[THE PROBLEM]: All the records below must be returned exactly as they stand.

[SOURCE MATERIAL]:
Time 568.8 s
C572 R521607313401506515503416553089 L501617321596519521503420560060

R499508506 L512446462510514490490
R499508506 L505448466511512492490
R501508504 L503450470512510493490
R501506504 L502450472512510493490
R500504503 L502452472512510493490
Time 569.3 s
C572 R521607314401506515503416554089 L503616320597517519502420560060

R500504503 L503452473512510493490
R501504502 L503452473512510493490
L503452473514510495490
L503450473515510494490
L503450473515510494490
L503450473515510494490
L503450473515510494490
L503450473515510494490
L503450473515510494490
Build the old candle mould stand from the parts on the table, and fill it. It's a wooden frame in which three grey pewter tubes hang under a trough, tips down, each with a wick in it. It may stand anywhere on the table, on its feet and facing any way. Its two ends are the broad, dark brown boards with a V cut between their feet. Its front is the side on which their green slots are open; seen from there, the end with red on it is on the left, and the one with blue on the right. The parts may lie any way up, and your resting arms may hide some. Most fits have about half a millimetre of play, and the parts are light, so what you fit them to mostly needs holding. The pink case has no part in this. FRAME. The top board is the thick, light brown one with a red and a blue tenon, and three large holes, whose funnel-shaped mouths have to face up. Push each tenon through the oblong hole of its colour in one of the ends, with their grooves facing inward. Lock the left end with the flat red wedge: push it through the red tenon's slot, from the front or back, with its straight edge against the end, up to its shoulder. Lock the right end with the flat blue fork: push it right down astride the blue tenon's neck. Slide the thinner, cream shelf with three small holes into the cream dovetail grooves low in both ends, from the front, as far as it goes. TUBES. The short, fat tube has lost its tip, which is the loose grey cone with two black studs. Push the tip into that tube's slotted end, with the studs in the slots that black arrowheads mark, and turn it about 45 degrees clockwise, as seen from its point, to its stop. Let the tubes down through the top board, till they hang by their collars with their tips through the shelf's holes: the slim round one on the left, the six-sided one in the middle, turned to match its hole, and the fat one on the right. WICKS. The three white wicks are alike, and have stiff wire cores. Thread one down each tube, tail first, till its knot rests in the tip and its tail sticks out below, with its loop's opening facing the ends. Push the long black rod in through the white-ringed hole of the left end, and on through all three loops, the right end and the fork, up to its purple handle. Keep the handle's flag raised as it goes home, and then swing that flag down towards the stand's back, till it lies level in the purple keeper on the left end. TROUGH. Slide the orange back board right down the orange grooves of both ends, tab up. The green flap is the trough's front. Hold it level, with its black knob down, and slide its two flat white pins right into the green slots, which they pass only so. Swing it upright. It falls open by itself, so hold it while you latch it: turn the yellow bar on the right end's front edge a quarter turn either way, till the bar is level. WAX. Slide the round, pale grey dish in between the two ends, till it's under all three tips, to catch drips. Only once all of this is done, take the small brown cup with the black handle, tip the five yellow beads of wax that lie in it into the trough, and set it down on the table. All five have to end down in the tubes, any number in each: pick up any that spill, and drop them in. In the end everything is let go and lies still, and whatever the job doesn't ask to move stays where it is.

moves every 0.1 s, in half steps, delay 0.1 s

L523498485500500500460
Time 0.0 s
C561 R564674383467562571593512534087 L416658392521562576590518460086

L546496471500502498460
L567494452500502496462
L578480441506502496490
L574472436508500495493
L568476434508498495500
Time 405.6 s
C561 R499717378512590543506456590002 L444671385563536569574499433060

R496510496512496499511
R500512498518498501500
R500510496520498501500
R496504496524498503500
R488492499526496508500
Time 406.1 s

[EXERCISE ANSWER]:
Time 568.8 s
C572 R521607313401506515503416553089 L501617321596519521503420560060

R499508506 L512446462510514490490
R499508506 L505448466511512492490
R501508504 L503450470512510493490
R501506504 L502450472512510493490
R500504503 L502452472512510493490
Time 569.3 s
C572 R521607314401506515503416554089 L503616320597517519502420560060

R500504503 L503452473512510493490
R501504502 L503452473512510493490
L503452473514510495490
L503450473515510494490
L503450473515510494490
L503450473515510494490
L503450473515510494490
L503450473515510494490
L503450473515510494490
Build the old candle mould stand from the parts on the table, and fill it. It's a wooden frame in which three grey pewter tubes hang under a trough, tips down, each with a wick in it. It may stand anywhere on the table, on its feet and facing any way. Its two ends are the broad, dark brown boards with a V cut between their feet. Its front is the side on which their green slots are open; seen from there, the end with red on it is on the left, and the one with blue on the right. The parts may lie any way up, and your resting arms may hide some. Most fits have about half a millimetre of play, and the parts are light, so what you fit them to mostly needs holding. The pink case has no part in this. FRAME. The top board is the thick, light brown one with a red and a blue tenon, and three large holes, whose funnel-shaped mouths have to face up. Push each tenon through the oblong hole of its colour in one of the ends, with their grooves facing inward. Lock the left end with the flat red wedge: push it through the red tenon's slot, from the front or back, with its straight edge against the end, up to its shoulder. Lock the right end with the flat blue fork: push it right down astride the blue tenon's neck. Slide the thinner, cream shelf with three small holes into the cream dovetail grooves low in both ends, from the front, as far as it goes. TUBES. The short, fat tube has lost its tip, which is the loose grey cone with two black studs. Push the tip into that tube's slotted end, with the studs in the slots that black arrowheads mark, and turn it about 45 degrees clockwise, as seen from its point, to its stop. Let the tubes down through the top board, till they hang by their collars with their tips through the shelf's holes: the slim round one on the left, the six-sided one in the middle, turned to match its hole, and the fat one on the right. WICKS. The three white wicks are alike, and have stiff wire cores. Thread one down each tube, tail first, till its knot rests in the tip and its tail sticks out below, with its loop's opening facing the ends. Push the long black rod in through the white-ringed hole of the left end, and on through all three loops, the right end and the fork, up to its purple handle. Keep the handle's flag raised as it goes home, and then swing that flag down towards the stand's back, till it lies level in the purple keeper on the left end. TROUGH. Slide the orange back board right down the orange grooves of both ends, tab up. The green flap is the trough's front. Hold it level, with its black knob down, and slide its two flat white pins right into the green slots, which they pass only so. Swing it upright. It falls open by itself, so hold it while you latch it: turn the yellow bar on the right end's front edge a quarter turn either way, till the bar is level. WAX. Slide the round, pale grey dish in between the two ends, till it's under all three tips, to catch drips. Only once all of this is done, take the small brown cup with the black handle, tip the five yellow beads of wax that lie in it into the trough, and set it down on the table. All five have to end down in the tubes, any number in each: pick up any that spill, and drop them in. In the end everything is let go and lies still, and whatever the job doesn't ask to move stays where it is.

moves every 0.1 s, in half steps, delay 0.1 s

L523498485500500500460
Time 0.0 s
C561 R564674383467562571593512534087 L416658392521562576590518460086

L546496471500502498460
L567494452500502496462
L578480441506502496490
L574472436508500495493
L568476434508498495500
Time 405.6 s
C561 R499717378512590543506456590002 L444671385563536569574499433060

R496510496512496499511
R500512498518498501500
R500510496520498501500
R496504496524498503500
R488492499526496508500
Time 406.1 s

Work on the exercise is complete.